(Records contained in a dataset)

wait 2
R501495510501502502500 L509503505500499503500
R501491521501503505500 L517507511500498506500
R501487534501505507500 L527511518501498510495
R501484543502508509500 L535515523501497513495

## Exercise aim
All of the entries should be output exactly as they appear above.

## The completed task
wait 2
R501495510501502502500 L509503505500499503500
R501491521501503505500 L517507511500498506500
R501487534501505507500 L527511518501498510495
R501484543502508509500 L535515523501497513495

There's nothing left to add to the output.